Video Transcript
The acceleration due to gravity on
the surface of the moon is 0.165 times that on the surface of the Earth. If a pendulum has a period of 5.60
seconds when it’s on the surface of the Earth, what would its period be if it were
on the surface of the Moon?
So in this question, we’re
considering two different scenarios. In one scenario, we have a pendulum
on the surface of the Earth. And we’re told that this pendulum
has a period, let’s call this 𝑇, of 5.60 seconds. And in the other scenario, we have
the same pendulum on the Moon. We’re also told that the
acceleration due to gravity on the surface of the Moon is 0.165 times that on the
surface of the Earth. So if we call acceleration due to
gravity on the surface of the Earth 𝑔 e and acceleration due to gravity on the
surface of the Moon 𝑔 m, then we could say that 𝑔 m is 0.165 times 𝑔 e.
We’re being asked to determine what
the period of the pendulum is on the Moon. In order to answer this question,
we need to recall that the period of a pendulum depends on the acceleration due to
gravity that it experiences. Specifically, we can say that the
period of a pendulum 𝑇 is approximately equal to two 𝜋 times the square root of 𝐿
over 𝑔, where 𝐿 is the length of the pendulum and 𝑔 is the acceleration due to
gravity.
Now, in many problems, we treat 𝑔
as if it’s just a constant. Generally, we say it has a value of
9.81 meters per second squared. However, this is just the
acceleration due to gravity near the surface of the Earth. And if we travel to the Moon as in
this question, then the acceleration due to gravity is different. So it’s important to realize that,
in this question, 𝑔 is a variable.
Conversely, since we’re just
considering one pendulum, the length is effectively a constant. So in this question, we’re being
asked to calculate the period of the pendulum on the moon, which we can call 𝑇 m,
based on the period of the pendulum on Earth, which we’ve been given. And to make a distinction, we’ll
call this 𝑇 e.
In situations like this, since
we’re effectively comparing 𝑇 m and 𝑇 e, it’s useful to attempt to calculate the
ratio between them. In other words, it’s useful to
calculate 𝑇 m over 𝑇 e. Using this formula, we can say that
𝑇 m is approximately equal to two 𝜋 multiplied by the square root of the length of
the pendulum 𝐿 divided by the acceleration due to gravity on the surface of the
Moon 𝑔 m. And 𝑇 e is equal to the same
expression, but this time with the gravitational acceleration on Earth 𝑔 e.

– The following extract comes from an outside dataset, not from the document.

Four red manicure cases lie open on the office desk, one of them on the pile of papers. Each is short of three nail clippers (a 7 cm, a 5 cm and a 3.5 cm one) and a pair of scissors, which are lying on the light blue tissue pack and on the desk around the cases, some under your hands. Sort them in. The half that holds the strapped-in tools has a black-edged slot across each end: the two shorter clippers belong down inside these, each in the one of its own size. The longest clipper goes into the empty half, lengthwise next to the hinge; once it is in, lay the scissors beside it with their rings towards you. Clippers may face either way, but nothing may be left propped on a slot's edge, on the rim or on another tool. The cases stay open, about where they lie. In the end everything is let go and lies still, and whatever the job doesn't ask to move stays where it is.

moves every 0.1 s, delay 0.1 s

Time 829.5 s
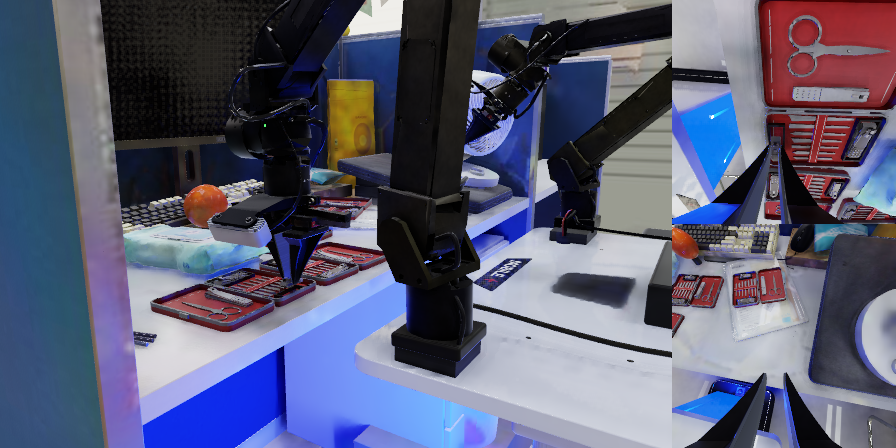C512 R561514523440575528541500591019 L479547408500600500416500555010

Looking at this expression, we can
see that many of the factors in the numerator and the denominator cancel. And we can make this even clearer
if we express the square root of 𝐿 over 𝑔 as the square root of 𝐿 over the square
root of 𝑔. We can now see that the factors of
two 𝜋 in the numerator and the denominator of this fraction cancel, as do the
factors of root 𝐿, which leaves us with one over the square root of 𝑔 m divided by
one over the square root of 𝑔 e.
Now, we can simplify this
expression by recognizing that we’re dividing a fraction by another fraction. This is equivalent to multiplying
the top fraction by the reciprocal of the bottom fraction. And this then simplifies to root 𝑔
e divided by root 𝑔 m.
So we’ve now shown that the ratio
between the period of the pendulum on the Moon and the period of the pendulum on
Earth is approximately equal to the ratio between the square root of the
gravitational acceleration on Earth and the square root of the gravitational
acceleration on the Moon. We can now use this expression to
calculate the period of the pendulum on the Moon.

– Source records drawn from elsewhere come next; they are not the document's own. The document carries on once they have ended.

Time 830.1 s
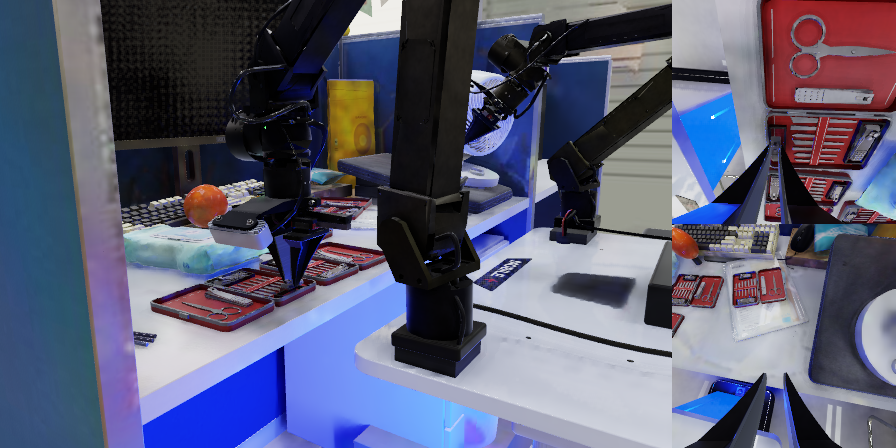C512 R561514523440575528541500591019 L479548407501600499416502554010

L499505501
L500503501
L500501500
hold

Let’s recall that the question
tells us the acceleration due to gravity on the surface of the Moon is 0.165 times
that on the surface of the Earth. And we’ve summarized this statement
in the expression 𝑔 m equals 0.165 𝑔 e. And we can substitute this into our
expression in order to eliminate a variable. Specifically, we can substitute
0.165 𝑔 e in place of 𝑔 m. We can then rewrite the square root
of 0.165 𝑔 e as the square root of 0.165 multiplied by the square root of 𝑔 e. Doing this, we can see that we can
now cancel a factor of the square root of 𝑔 e from the denominator and numerator of
this expression, which leaves us with one over the square root of 0.165.
All we need to do now is rearrange
this expression slightly, and we can use it to calculate 𝑇 m. We can do this by multiplying both
sides of the expression by 𝑇 e, leaving us with 𝑇 m, that is, the period of the
pendulum on the Moon, is approximately equal to 𝑇 e, the period of the pendulum on
Earth, divided by the square root of 0.165.
Since we’re told in the question
that the period of the pendulum on Earth 𝑇 e is 5.60 seconds, we can substitute
this into our expression to give us a value of 13.786 and so on. Because we’re dividing a time in
seconds by a dimensionless number, this means that our answer is also in
seconds. And rounding our answer to three
significant figures, we obtain a final answer of 13.8 seconds. Given that the acceleration due to
gravity on the surface of the Moon is 0.165 times that on the surface of the Earth,
then a pendulum with a period of 5.60 seconds on Earth would have a period of 13.8
seconds on the Moon.